I know it's a strange tip to start off with but I feel it is perhaps the best one that I can offer. It is a challenge to transplant seedlings for a number of reasons. The first being they are delicate and mother nature is a fickle thing. I have had many seedling get killed by unexpected cold snaps, strong winds and powerful rain storms over the years that sometimes it is just not worth it. So the first thing I look at now is do I need to prestart the plant to get a good harvest. If the answer is no I typically won’t do it. It is a waste of my time and money and I am fairly certain it would be a waste of yours.
The second reason I can tell you for not transplanting seedlings is that plants that grow right where you want them in the garden will be be tougher and better adapted than those seedlings ever could be. They will be able to survive those cold snaps or rain storms much better than your transplants could.
If you really need to start crops sooner than conditions will allow outside I would suggest a cold frame or a hoop house to protect garden planted crops rather than transplanting seedlings.
Tip 2- Big but not to Big
When you grow or buy seedlings to plant in your garden you need to pay close attention to their size. If you buy some that are too large there is a good chance that they will be root bound. A seedling is root bound when it has grown too large for the container it was grown in. If not remedied the plant even after placed in the ground will have poor growth.
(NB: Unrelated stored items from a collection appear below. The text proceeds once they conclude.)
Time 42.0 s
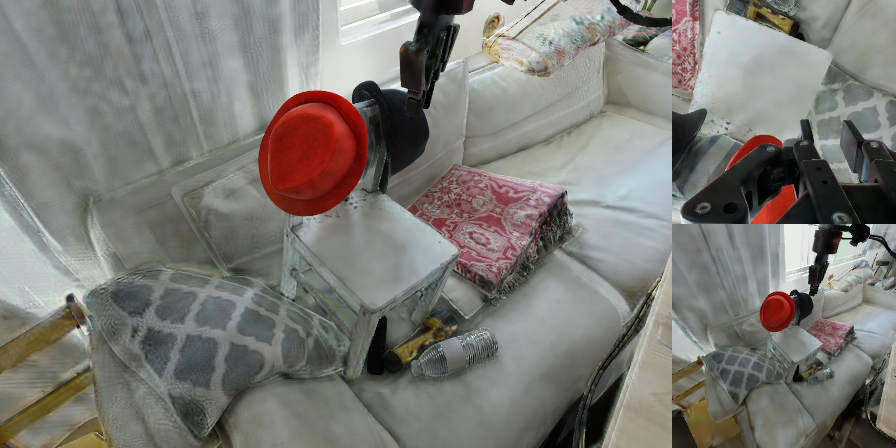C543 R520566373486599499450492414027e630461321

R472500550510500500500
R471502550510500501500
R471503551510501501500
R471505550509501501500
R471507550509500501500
The only way to help relieve root bind is to physically loosen the roots which ends up causing transplant shock which still may kill the plant.
So to big is no good but the other end of the size spectrum is something to be watched closely as well. When you try to transplant something that is too small you will be disturbing it at a very delicate time in its life. If you try to transplant something and you get mostly root and little soil then it was probably too early. Now knowing when to try transplanting something does come with experience but you can follow some general guidelines.
Those are the two rules I will typically judge my home seedlings on and they have served me well so far.
Tip 3- Loosen and Moisten the Soil
This one is kind of a no brainer but is a mistake I have made myself when I transplant seedlings. I will have typically loosened and dug in compost in the beginning of the year but I didn’t do it right before I planted. I have come to the conclusion this is a mistake and that the soil plot must be entirely dug and loosened right before you plant. This is very critical as it makes it easier for the roots of the plant to move through the soil and establish itself quickly.
You should also water both the soil plot and the pot where the transplant is before you do any moving or planting. The extra moisture helps reduce the shock to the plant and is perhaps one of the more important things you can do to help the new transplant along. Keeping it evenly moist for a week or two after transplant is also important.
By following these tips I have know greater success in my seedling transplanting than I have before. However different things will work in different situations depending on your climate, soil type and the plants that are being grown.